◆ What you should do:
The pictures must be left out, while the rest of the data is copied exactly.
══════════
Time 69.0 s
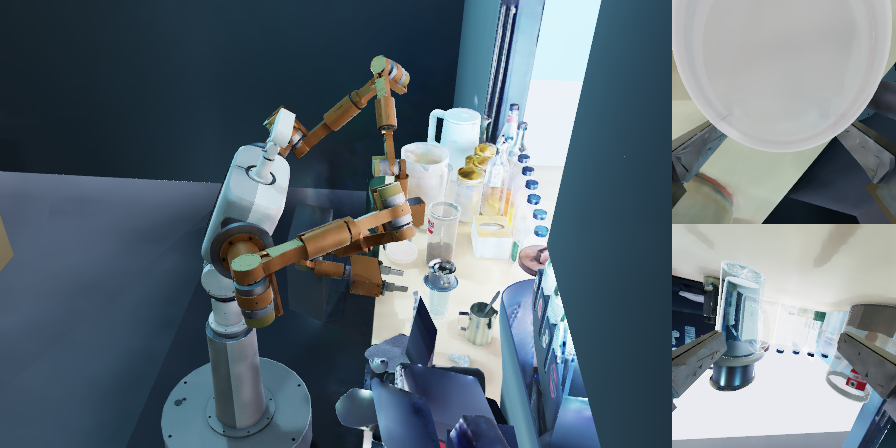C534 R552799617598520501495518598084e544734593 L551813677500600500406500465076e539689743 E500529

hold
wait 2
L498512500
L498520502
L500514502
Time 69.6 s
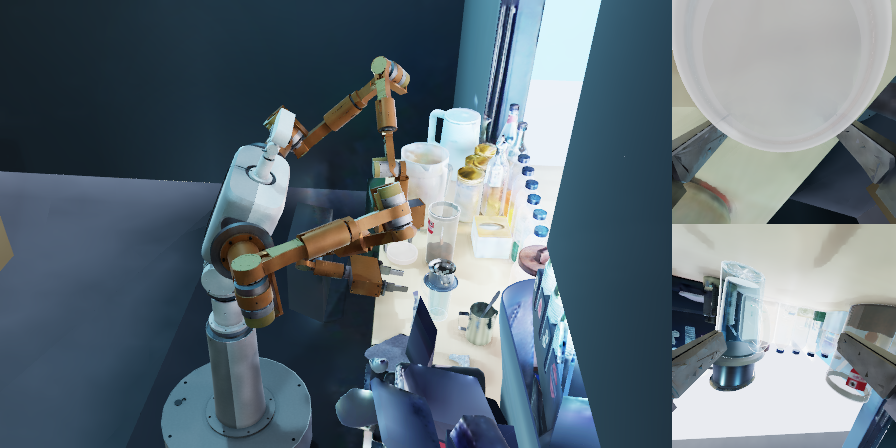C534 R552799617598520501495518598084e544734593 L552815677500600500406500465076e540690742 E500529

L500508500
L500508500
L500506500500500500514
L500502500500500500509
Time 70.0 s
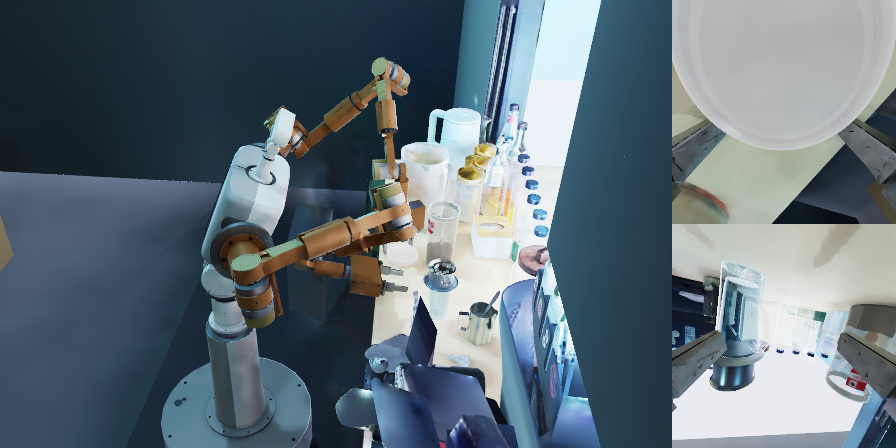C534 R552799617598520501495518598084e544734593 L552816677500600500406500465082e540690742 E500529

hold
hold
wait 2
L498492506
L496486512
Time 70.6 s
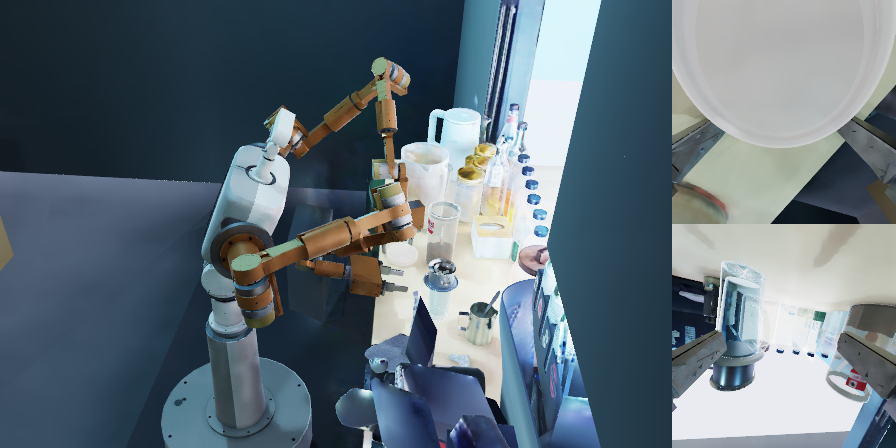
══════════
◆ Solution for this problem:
Time 69.0 s
C534 R552799617598520501495518598084e544734593 L551813677500600500406500465076e539689743 E500529

hold
wait 2
L498512500
L498520502
L500514502
Time 69.6 s
C534 R552799617598520501495518598084e544734593 L552815677500600500406500465076e540690742 E500529

L500508500
L500508500
L500506500500500500514
L500502500500500500509
Time 70.0 s
C534 R552799617598520501495518598084e544734593 L552816677500600500406500465082e540690742 E500529

hold
hold
wait 2
L498492506
L496486512
Time 70.6 s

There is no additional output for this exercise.